Friday, March 18, 2016

Marble Wattage

Whether you possess the capacity to tolerate them or not, you have to admire the persistence of idiots. Fully unaware of their idiocy, these lowbrow dimwits are more than happy to dispense venomous tirades on topics they barely comprehend, even made-up topics about nonsensical qualifiers such as "jumping jack density" or "marble wattage". When they are politely hushed or corrected by their unimpressed audience, the modern idiot will redirect his or her indignation toward the naive ideology of their supposed betters, the overweening elite, in order to regain the sympathies of their supporters, along with any loose pocket change available for bus fares.

However, tempers are easily engaged and the resulting arguments are best described as disgraceful, embarrassing, intermittently provocative, and always entertaining. I myself was fortunate enough to be gifted with the idiot's perspectives during a brief stop in Dubuque last weekend. In the spirit of discovery, I would like to take this opportunity to share the experience with you, my adoring readership.
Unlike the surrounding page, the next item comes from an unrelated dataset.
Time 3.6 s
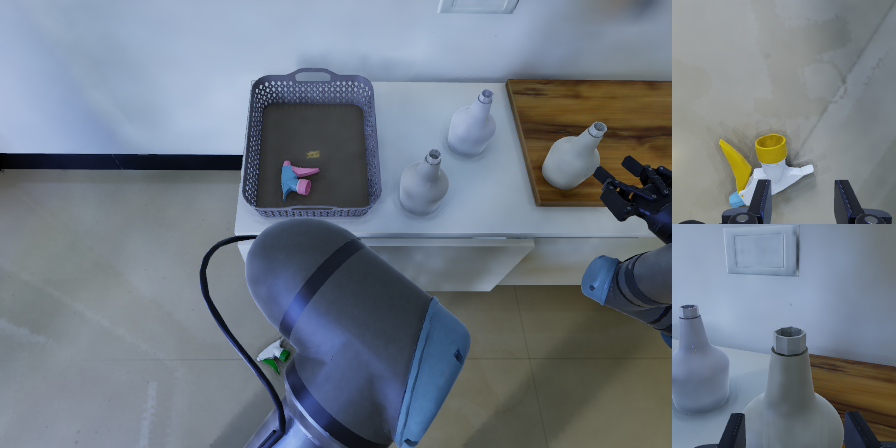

I was traveling to one of those Canadian states, which our neighbors to the north refer to as "provinces, eh", when the airplane I was traveling upon required an emergency landing in Iowa's tenth-largest city. All 200 of the aircraft's passengers were ushered out of the terminal and given twelve hours to freely roam the city, to do with the time what we would. I volunteered that we should all visit some of the local museums which I'd heard nothing about, but the overwhelming majority elected that we should go to the mall instead.

We, the Manitoba-bound passengers, all arrived at Dubuque's Kennedy Mall around noon. As our flight did not serve any type of meal, our wearisome herd instinctively shuffled toward the food court. I tried suggesting to several people closest to me that, rather than all of us eating at the same place, we should each of us instead select whichever restaurant we desired the most. This method, I felt as strongly then as I do now, would have had the added benefit of not overcrowding one establishment. However, Burt Billingsley, middle management for a soda vendor out of Winnipeg, had already appointed himself as the de facto leader of our group and led us all to a Hot Dog on a Stick.

The Hot Dog on a Stick employees were ill-prepared for such a large group and the wait time for a corn dog (or its vegetarian counterpart, the "cheese dog") quickly rose to over an hour. I asked Burt if it would be okay if I got a slice of pizza from Sbarro, but he retorted with a string of insinuations regarding my love of museums and probable hatred of the mall. He asked me if I had designs against the group and even implied that I had played a part in sabotaging our flight. I carefully apologized to him for my disobedience, as well as to a few other passengers within earshot of our decreasingly private conversation. With a slight bow, I returned to the line and resumed my wait, deciding that I would reward my allegiance to the group with a full-flavored lemonade to go with my corn dog.

Two hours later, we had all been fed and were growing bored. A group vote was taken and we decided to venture to the rest of the mall. All 200 of us went from store to store, passing the time and deciding various things about life. Whether it was "The best sports are played outdoors!" in the magazine section at Books-A-Million or "Bring harmonica songs back to the radio!" in the home furnishings section at Sears, we seemed to have an opinion on everything. Self-preservation had set in by that point, so I decided that complete compliance was the best course of action to take. The sensation, dear readers, was fascinatingly enjoyable, like snuggling up in a terry cloth bathrobe to watch cat videos on YouTube. I dare say that my time as "just one of the group" was one of the less stressful days of my life.

However, there were a few other patrons of the mall (presumably Iowans) who would inevitably disagree with some of our group's stances. When they would speak up on behalf of the NBA or guitar music, I and the other passengers of Manitoba Flight 897 would all turn to Burt, who would immediately get in the face of the (usually elderly) person arguing against us and ask them why they hated something that people usually don't profess to hating, like the feel of terry cloth bathrobes or cat videos on YouTube. At that, me and the others would chime in with supportive words for Burt, "Yeah!" and "That's right!" and (once, accidentally) "Good got that right job!"

After about ten hours of this behavior, which the shopkeepers were surprisingly cool with, we decided that we should go back to the Dubuque airport, giving ourselves a little extra time to get through security. We exited to the parking garage where the shuttles we'd rented stood waiting for us, the drivers each quietly complaining about the lateness of the hour. I rode in the third bus, a few seats behind Burt, who looked tired. During his day as commander of our peculiar group, Burt never carried a special staff or wore a goat skull helmet to show that he was the leader; he never needed to. However, once it became obvious that we no longer required leadership, he did put his shirt back on.

My day as an idiot ended much like it had begun, with me getting in a line, this time at the airport's gift shop. As I got closer to the cashier, I wondered if I wanted some gum and, if so, which kind should I get. Should I say something to the cashier? Would I use my credit card, debit, or pay with cash? What in the hell was my opinion on gum anyway?

The cashier smiled at me as panic ballooned from within.